Don't blame Trump. Blame Congress.
In theory, gaining single-party governance represents the apotheosis of partisan politics. In practice, it becomes a trap, with parties stuck between the impulse to promise too much and do too little. This eventually results in massive disillusionment among voters, and a loss of power for years afterward.
Democrats still haven't learned that lesson from their 2009-10 control of Washington. Republicans might get that lesson even more quickly.
The new age of Republican governance only began a little more than two months ago with the launch of the 115th Congress and the inauguration of President Trump. After one of the most unusual presidential campaigns in American history, many wondered what the next few years in Washington would look like. Could Trump find sufficient discipline to govern? Would it fall to Speaker Paul Ryan and Senate Majority Leader Mitch McConnell to run policy for the next four years?
Instead, the issue appears to be reversed. While the White House hit a few road bumps on messaging and comportment, their policy work has been focused on the campaign promises Trump made — at least as far as can be accomplished through executive action. Whether one agrees or disagrees with Trump's policies, it's clear that he intended to hit the ground running and make changes to the direction of government.
The problem in the early weeks of GOP control of Washington has come from the other end of Pennsylvania Avenue. The Republican House of Representatives has failed spectacularly in its first major effort — their seven-year promise to repeal ObamaCare. Not only did the failure to resolve internal differences on the American Health Care Act (AHCA) prompt questions about Republican capacity for governance, the way it failed made those questions even more pressing.
After all, Republicans had made ObamaCare repeal their top domestic issue not just in the previous election, but through four election cycles. Both Trump in 2016 and Mitt Romney in 2012 made it a top domestic agenda item as well. Through all of that time, Republicans had not come up with legislative language to effect a repeal.

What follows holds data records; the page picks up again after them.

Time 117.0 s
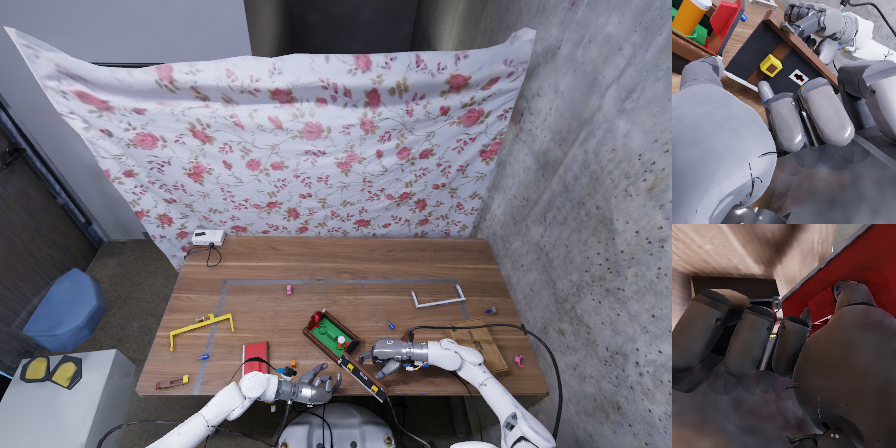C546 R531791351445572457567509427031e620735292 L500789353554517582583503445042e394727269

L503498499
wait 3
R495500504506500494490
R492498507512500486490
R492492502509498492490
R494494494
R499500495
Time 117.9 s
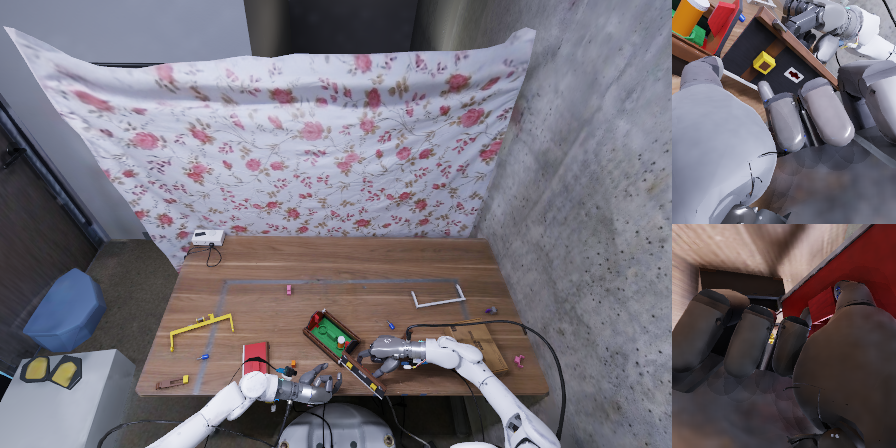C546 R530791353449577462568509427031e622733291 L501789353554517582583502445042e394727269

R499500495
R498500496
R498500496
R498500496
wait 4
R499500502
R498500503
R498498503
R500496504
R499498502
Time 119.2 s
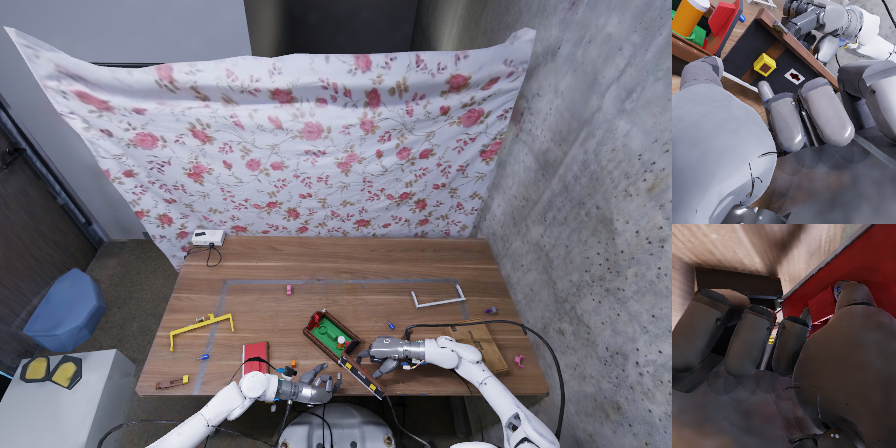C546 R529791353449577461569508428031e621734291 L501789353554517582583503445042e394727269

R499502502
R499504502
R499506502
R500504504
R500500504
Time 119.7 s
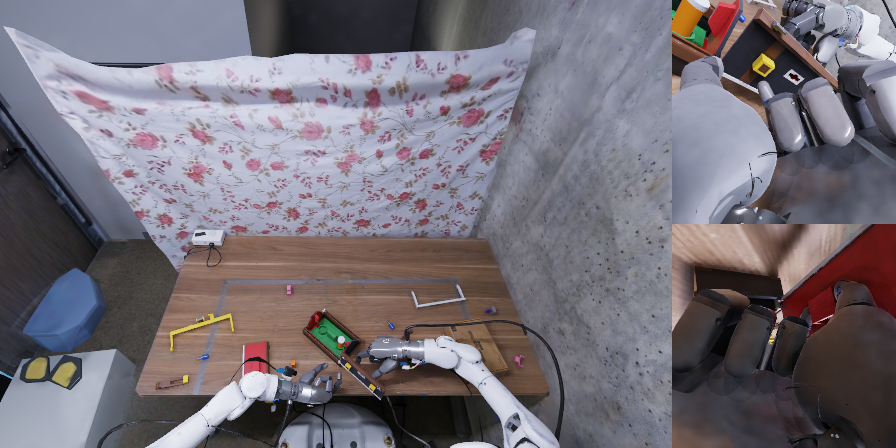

Most assumed they wanted to protect themselves from political attacks during a time when they lacked any real chance of winning on repeal, which makes sense politically.
That excuse expired on Nov. 8, 2016 — and yet the GOP struggled to put together a plan on which they could agree even among themselves for months afterward. Conservatives demanded a straight repeal, while moderates — and Trump — demanded a transitional plan to avoid throwing people off of their coverage. House and Senate Republicans had very different ideas of repeal and replace, again despite having seven years to settle these differences internally. Even after Republicans clearly had fallen into disarray in the final days of the AHCA effort, leadership insisted that dissent was nothing more than a negotiating tactic, and that they had the votes to win an ObamaCare repeal.
Instead, the GOP effort collapsed — and with it, part of their governing credibility. The latter doesn't just result from the aborted vote on AHCA, but the inability to have the Republican agenda ready on Day One. Glenn Reynolds rightly wondered in the aftermath why Republican leadership on Capitol Hill "didn't have bills lined up like airplanes on the runway." They certainly had enough advance notice on ObamaCare to prepare for the potential opportunity. Why were they so unprepared?
Republicans on Capitol Hill face two more immediate challenges to their credibility for single-party governance. Now that ObamaCare repeal has been derailed, President Trump wants to move to tax reform, another long-promised agenda item from the GOP. The path forward looks more direct, although it does not appear that this plane has come out on the runway yet, either.
Before they tackle tax reform, though, Congress must pass the rest of the FY2017 budget. The continuing resolution passed after the election runs out on April 28, at which point the government will shut down without new funding. Trump insists that the omnibus spending bill should include initial funding for his wall on the southern border — another longtime GOP promise — but opposition to that plan is also rising on both sides of the aisle.
Senate Democrats reportedly plan to filibuster the omnibus bill if it includes any funding for the wall. Even without the filibuster, the funding may not have enough Republican votes in the Senate, as John McCain (R-Ariz.), Jeff Flake (R-Ariz.), and John Cornyn (R-Texas) have all expressed significant reservations over the project. Some House Republicans are now opposed to it as well. Ryan and McConnell may have to kick that can down the road, too. Rep. Tom Cole (R-Okla.) told Morning Joe that the GOP needs to focus on the essentials in the omnibus plan. "To me," he said, "we ought to focus on the things we know we can do and we have to do."
While that may be the practical approach, it looks a lot like the failure to change the status quo on ObamaCare. That raises lots of questions about whether Republicans can actually achieve any of their agenda and govern effectively at the same time. If they can't deliver now, voters will assume they can't deliver at all — and this period of single-party governance may not last any longer than Democrats' in 2009-10.